Researchers are beginning to figure out how much they don’t know–namely, how powerful can they get, and how long may they take to show up after a disposal well begins operating? It can be months or it can be decades, and the shale oil and gas boom began in earnest only a few years ago.

These are the issues under discussion, and the subcommittee did indeed call the right folks. Southern Methodist University’s Heather DeShon and Brian Stump, the geophysicists studying the seismic swarm, testified at the hearing. Their investigative task isn’t an easy one. Some 12 seismic monitors have pinpointed the epicenters, clustered just north of Reno. But the kind of data that pushes them beyond correlations in time and space–granular numbers for disposal volumes and pressures, and detailed subsurface maps–have always been tough to come by for researchers because the industry isn’t normally inclined to share them. The Railroad Commission, for example, requires companies to report injection volumes and pressures yearly, each November. That means the researchers only have reports through October, the month before the earthquakes kicked off. This is the reality every researcher who has ever studied induced seismicity runs up against. Anecdotally, a scientist with the Lamont-Doherty Earth Observatory told me he’d never heard of the industry sharing proprietary data with the research community. What would they possibly have to gain by doing so?

But to do the work, Stump told the subcommittee, they need access to these numbers in a “timely manner.”

That it hasn’t been done already is remarkable, but the RRC said it would ask the disposal well operators in the Reno-Azle area to turn in their data early.

Rep. Phil King, the Republican from Weatherford, pointed out that “the good news is we haven’t had any seismic activity in a couple of months. The bad news is it could start tomorrow.”

And on that point he’s right, yet the earthquakes continue, as recently as May 7, though at a magnitude too weak to be felt. And they’re spreading. “While most earthquakes are in the original source area, north of Reno, there have been recent small magnitude, non-felt earthquakes that have migrated to the southwest in March and early April,” DeShon said.

Rep. Terry Canales tried to argue the meaning of “migrate.” But the fact that the seismic activity has apparently moved beyond its initial cluster, activating new faulting, was a new and disquieting revelation that couldn’t be downplayed.

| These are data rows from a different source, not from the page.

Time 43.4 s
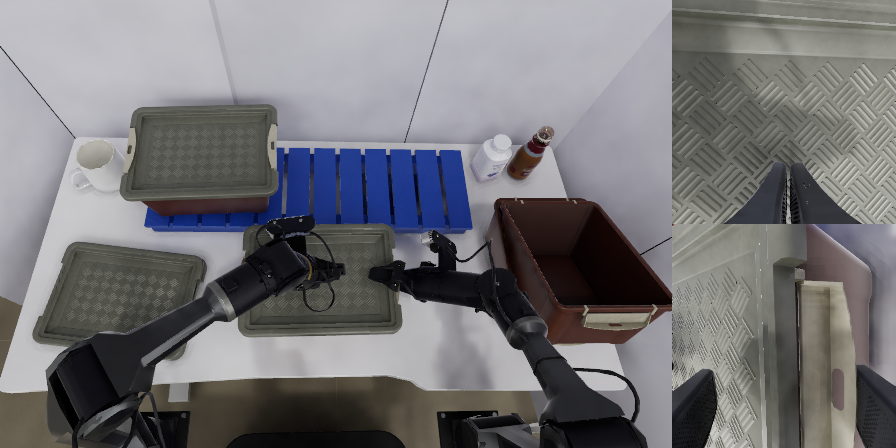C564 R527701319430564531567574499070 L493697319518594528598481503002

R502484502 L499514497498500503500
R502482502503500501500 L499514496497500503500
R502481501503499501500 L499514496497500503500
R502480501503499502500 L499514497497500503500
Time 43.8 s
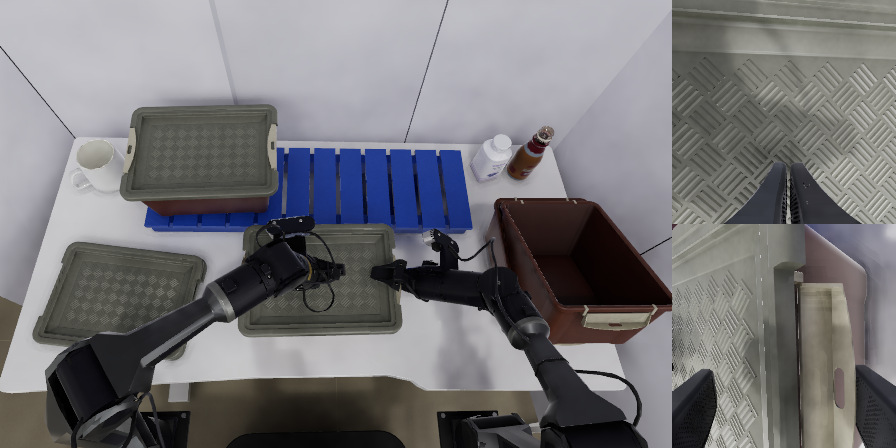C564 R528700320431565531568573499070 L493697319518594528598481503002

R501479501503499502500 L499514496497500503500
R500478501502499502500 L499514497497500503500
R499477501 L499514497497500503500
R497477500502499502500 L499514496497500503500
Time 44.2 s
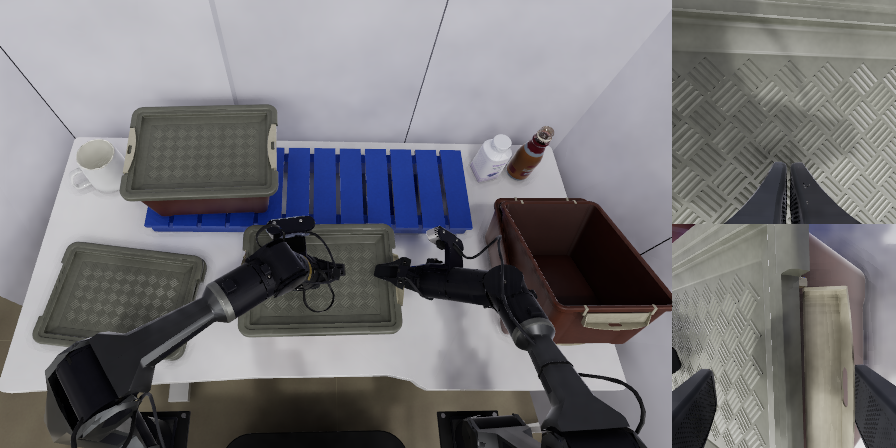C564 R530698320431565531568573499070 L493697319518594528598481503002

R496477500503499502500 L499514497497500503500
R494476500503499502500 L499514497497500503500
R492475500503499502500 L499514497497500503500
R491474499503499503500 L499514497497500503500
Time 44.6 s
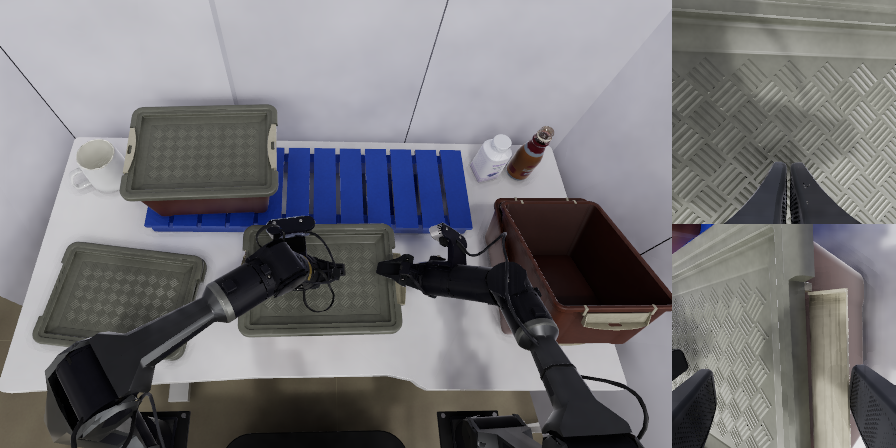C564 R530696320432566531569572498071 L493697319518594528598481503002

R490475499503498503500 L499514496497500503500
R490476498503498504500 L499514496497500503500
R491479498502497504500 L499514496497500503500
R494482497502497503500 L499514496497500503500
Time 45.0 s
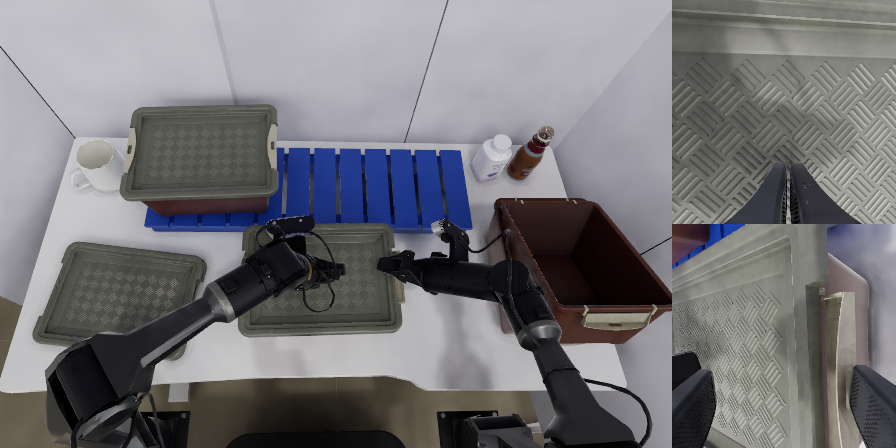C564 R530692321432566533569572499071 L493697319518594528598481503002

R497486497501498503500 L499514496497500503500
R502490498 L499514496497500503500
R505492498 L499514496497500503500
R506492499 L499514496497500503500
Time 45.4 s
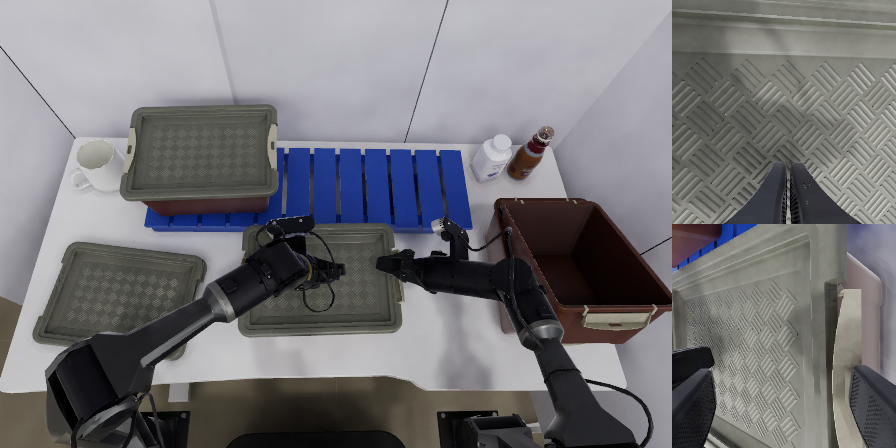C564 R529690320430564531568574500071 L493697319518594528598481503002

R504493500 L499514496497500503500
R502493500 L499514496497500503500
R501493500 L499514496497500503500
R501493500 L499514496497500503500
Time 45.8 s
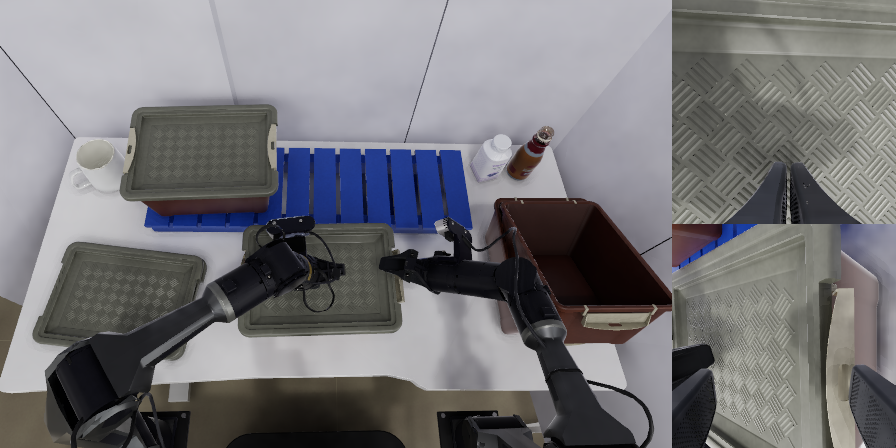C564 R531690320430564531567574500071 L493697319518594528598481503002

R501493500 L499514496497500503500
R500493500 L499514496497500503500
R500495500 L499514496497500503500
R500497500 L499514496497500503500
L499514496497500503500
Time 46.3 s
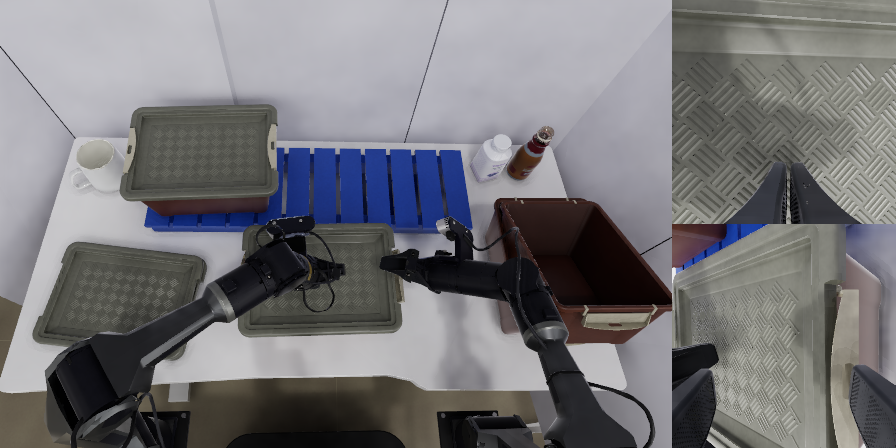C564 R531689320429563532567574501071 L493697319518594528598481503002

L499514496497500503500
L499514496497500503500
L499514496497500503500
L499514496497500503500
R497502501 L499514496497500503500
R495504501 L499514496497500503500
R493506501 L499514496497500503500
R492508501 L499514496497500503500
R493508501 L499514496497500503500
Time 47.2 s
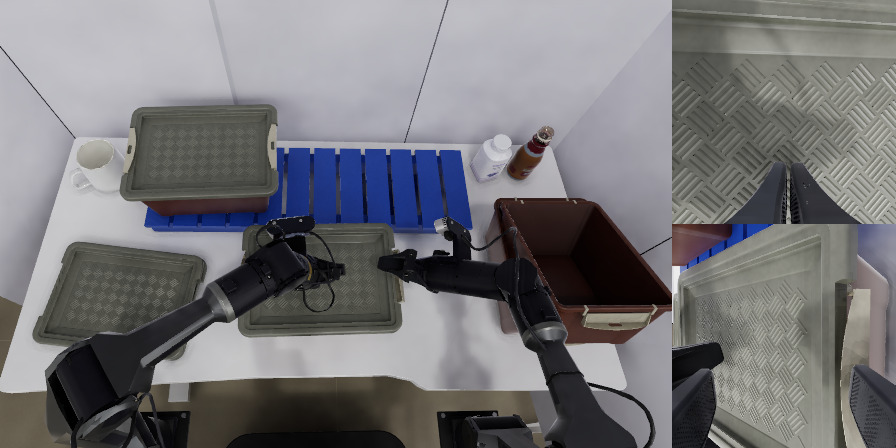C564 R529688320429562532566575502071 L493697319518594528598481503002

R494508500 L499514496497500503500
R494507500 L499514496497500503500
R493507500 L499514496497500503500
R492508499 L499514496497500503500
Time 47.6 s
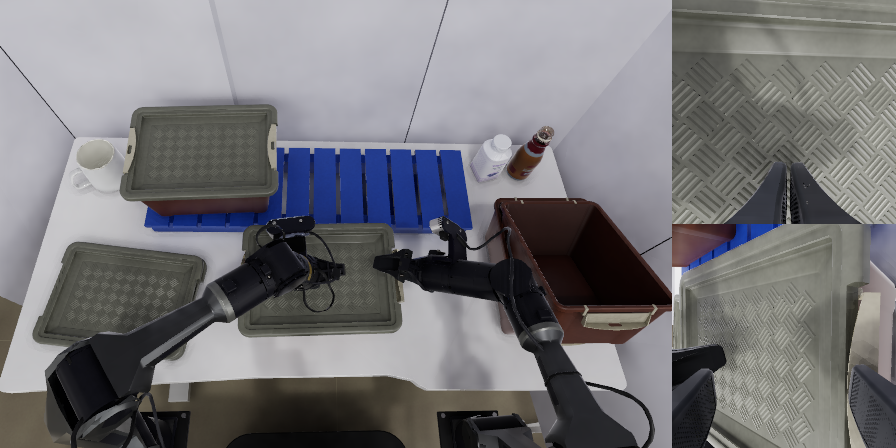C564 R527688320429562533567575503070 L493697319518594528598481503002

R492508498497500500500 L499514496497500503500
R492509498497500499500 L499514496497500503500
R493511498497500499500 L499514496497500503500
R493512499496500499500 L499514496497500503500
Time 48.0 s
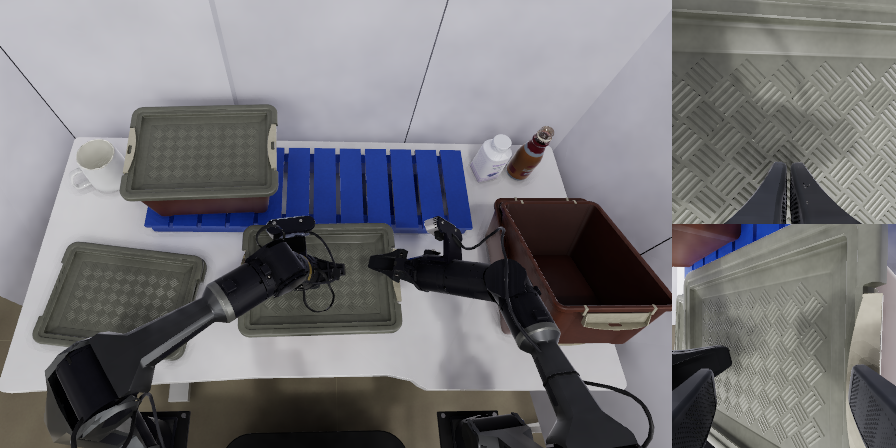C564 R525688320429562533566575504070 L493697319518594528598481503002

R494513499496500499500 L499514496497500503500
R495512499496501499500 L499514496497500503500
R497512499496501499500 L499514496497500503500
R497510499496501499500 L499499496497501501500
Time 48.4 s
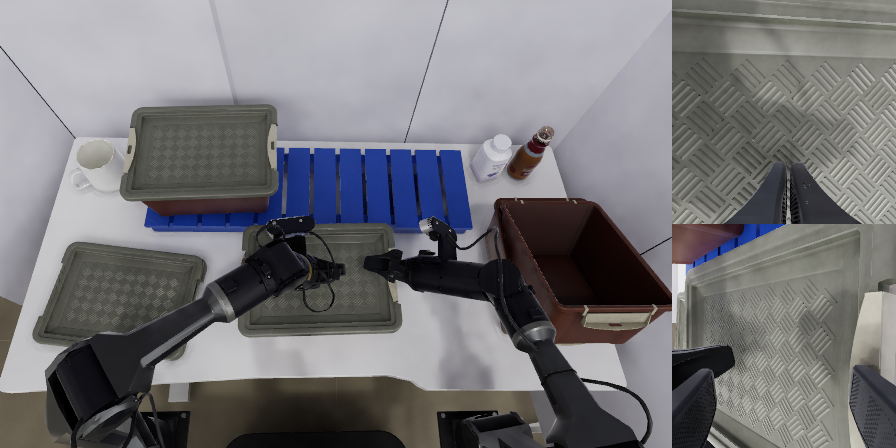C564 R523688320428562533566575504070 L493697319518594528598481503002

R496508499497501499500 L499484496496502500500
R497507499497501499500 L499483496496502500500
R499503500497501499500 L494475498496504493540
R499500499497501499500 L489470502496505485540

So, what’s going to be done about it? Crownover places great faith in the industry, and its interest in self preservation and conservation. She channeled Pollyanna when she said, “I think the industry would be willing to pay millions and millions of dollars to not just pump (wastewater) underground.”

One would hope in the midst of a drought that permanently removing billions of gallons from the hydrologic cycle would be unconscionable.

But the fact is, the industry recycles only 5 percent of its water in the Barnett Shale. In the Eagle Ford, in South Texas, it’s basically 0 percent. The reason this problem remains so intractable is that deep injection is the only cost-effective way to dispose of the billions of gallons produced in the oil and gas fields. Without injection, shale makes no economic sense.

Even if or when DeShon and Stump get the data they need to identify the relationship between disposal wells and earthquakes, whose responsibility will it be to act?

According to Milton Rister, RRC executive director, the decision to act will fall to the Railroad Commissioners. Which is why I gathered from this hearing that the folks near Azle, and those who have felt earthquakes in East Texas, West Texas and South Texas–really anywhere there’s shale–will have to tolerate a certain amount of seismicity for the foreseeable future. The monitoring will continue. But until the shaking finds its way to Austin, nothing will change.